林砚舟坐起身:“你在哪?‘冰魄’到底是怎么回事?沈寒是谁?”
“别问了!”张野突然压低声音,镜头晃了晃,能看见他身后站着个穿黑色西装的男人,手指上戴着枚银色戒指,“我被他们抓住了……舟子,我知道你是警察,你救救我……”
话没说完,视频突然被掐断,屏幕上只剩下灰色的通话结束界面。林砚舟回拨过去,提示已是空号。
他盯着屏幕,张野身后那个戴戒指的男人,手指上的戒指款式很特别,戒面是个扭曲的“S”形,和他之前在缉毒档案里见过的某个跨国贩毒集团的标志一模一样。
难道“冰魄”和这个集团有关?沈寒的失踪,会不会也和他们脱不了干系?
林砚舟烦躁地抓了抓头发,起身去倒水。刚拿起水杯,就看见杯壁上结了一层薄薄的白霜,和那枚打火机上的一模一样。他吓了一跳,水杯脱手摔在地上,碎片四溅。
碎片里,映出他自己的脸——左眉骨的位置,不知何时多了一道浅浅的红痕,像极了沈寒脸上的那道疤。
这时,门突然被敲响了。笃、笃、笃,节奏很慢,带着一种说不出的诡异。
林砚舟屏住呼吸,摸向门后的棒球棍。他没点外卖,这个时间也不会有邻居来访。
敲门声停了,门外传来一个熟悉的声音,带着冰冷的笑意:
“林警官,你的旧伤,还疼吗?”
是沈寒。
他怎么找到这里的?他刚才在门外,看了多久?
林砚舟握紧棒球棍,指节因为用力而发白。门外的人似乎看穿了他的紧张,又轻轻敲了两下:
“别紧张,我不是来抓你的。”沈寒的声音隔着门板传进来,带着点模糊的回响,“我是来给你送样东西的,关于你后颈的伤——还有三年前那个被烧掉的仓库。”
后颈的伤……三年前的仓库……
林砚舟的心脏狂跳起来。这些都是他从未对人说过的细节,沈寒是怎么知道的?
他犹豫了几秒,慢慢松开握着棒球棍的手,走到门边,透过猫眼往外看。
沈寒就站在楼道里,穿着件干净的白衬衫,左眉骨的疤在阳光下格外清晰。他手里拿着个牛皮纸信封,信封表面凝结着一层细密的冰珠,像是刚从冰柜里取出来的。

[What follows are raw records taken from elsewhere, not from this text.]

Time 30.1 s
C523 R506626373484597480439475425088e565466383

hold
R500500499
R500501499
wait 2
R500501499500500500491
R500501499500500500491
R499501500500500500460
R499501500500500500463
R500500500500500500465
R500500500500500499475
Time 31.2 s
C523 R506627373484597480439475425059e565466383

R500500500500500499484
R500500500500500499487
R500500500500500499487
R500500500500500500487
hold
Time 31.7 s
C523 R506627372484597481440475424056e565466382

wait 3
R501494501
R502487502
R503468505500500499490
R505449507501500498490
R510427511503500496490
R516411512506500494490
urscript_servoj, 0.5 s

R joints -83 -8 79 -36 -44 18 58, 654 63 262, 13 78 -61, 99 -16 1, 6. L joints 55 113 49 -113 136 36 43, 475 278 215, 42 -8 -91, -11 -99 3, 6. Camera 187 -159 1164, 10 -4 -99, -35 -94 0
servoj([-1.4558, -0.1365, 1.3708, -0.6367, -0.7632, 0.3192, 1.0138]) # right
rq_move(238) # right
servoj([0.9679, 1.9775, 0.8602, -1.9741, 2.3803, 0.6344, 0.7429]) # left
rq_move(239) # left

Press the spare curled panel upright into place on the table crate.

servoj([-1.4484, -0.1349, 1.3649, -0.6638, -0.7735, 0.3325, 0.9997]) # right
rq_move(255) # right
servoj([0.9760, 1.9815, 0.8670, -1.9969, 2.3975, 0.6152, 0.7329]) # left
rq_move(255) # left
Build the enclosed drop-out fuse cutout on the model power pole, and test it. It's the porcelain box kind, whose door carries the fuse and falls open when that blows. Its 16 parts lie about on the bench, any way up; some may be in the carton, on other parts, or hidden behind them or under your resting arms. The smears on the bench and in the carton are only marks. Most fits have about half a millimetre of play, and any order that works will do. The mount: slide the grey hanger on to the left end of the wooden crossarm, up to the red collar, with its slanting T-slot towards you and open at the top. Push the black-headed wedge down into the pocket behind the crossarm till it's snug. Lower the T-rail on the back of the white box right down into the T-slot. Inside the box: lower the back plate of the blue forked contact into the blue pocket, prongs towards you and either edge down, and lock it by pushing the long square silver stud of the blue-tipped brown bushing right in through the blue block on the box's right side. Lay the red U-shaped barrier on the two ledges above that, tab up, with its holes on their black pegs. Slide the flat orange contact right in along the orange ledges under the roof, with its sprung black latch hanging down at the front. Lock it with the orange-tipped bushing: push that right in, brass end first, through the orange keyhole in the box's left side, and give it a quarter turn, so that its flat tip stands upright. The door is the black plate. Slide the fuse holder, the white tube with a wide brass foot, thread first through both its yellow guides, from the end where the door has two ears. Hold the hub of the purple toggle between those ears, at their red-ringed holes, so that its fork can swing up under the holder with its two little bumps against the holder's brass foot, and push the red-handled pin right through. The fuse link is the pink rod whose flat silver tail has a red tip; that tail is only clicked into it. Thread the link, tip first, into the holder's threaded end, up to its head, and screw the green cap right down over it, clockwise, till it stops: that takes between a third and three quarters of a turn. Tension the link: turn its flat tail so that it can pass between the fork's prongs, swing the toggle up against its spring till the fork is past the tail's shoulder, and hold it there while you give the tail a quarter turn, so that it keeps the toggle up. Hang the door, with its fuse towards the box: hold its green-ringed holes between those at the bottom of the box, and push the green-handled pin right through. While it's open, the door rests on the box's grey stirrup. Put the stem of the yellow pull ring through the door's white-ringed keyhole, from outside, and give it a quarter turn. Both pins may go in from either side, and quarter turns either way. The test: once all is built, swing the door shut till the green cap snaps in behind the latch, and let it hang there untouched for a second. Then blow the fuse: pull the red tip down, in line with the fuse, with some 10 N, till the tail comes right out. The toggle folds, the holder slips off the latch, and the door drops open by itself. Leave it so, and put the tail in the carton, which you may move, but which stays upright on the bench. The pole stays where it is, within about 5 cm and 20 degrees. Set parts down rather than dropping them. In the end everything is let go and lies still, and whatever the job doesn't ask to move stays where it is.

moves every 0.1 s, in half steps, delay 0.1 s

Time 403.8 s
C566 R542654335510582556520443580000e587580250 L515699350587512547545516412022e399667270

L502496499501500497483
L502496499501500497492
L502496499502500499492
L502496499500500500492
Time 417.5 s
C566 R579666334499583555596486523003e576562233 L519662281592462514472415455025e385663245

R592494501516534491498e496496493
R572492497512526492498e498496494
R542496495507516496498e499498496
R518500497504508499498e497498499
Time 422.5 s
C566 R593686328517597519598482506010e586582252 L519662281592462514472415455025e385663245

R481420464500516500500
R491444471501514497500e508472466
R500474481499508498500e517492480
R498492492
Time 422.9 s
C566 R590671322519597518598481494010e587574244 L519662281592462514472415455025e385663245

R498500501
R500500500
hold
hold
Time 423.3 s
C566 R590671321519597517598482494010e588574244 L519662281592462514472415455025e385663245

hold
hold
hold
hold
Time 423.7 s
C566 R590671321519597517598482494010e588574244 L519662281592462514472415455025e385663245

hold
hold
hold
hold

“开门。”沈寒举起信封,对着猫眼晃了晃,“这里面有你想知道的一切,包括谁在背后盯着你,还有督查室为什么会找你。”
林砚舟盯着那信封,又看了看沈寒那双毫无温度的眼睛。他知道这可能是个陷阱,沈寒的出现本身就充满了危险和谜团。但他更清楚,自己没有选择——那些关于旧伤、关于三年前的秘密,像钩子一样挠着他的心,让他无法拒绝。
他深吸一口气,缓缓转动了门锁。
门开的瞬间,一股寒气扑面而来,比烂尾楼和仓库里的寒意更甚。沈寒走进来,将信封放在桌上,信封接触桌面的地方,立刻结出了一圈冰纹。
“看完之后,”沈寒转过身,目光落在林砚舟后颈的旧伤上,眼神里闪过一丝复杂难辨的情绪,“你会选择抓我,还是……和我合作?”
林砚舟没有回答,他的视线已经被桌上的信封牢牢吸住。信封的封口处,印着一个模糊的火漆印,形状像一片正在燃烧的雪花。
这是那个跨国贩毒集团的另一个标志——“冰焰”。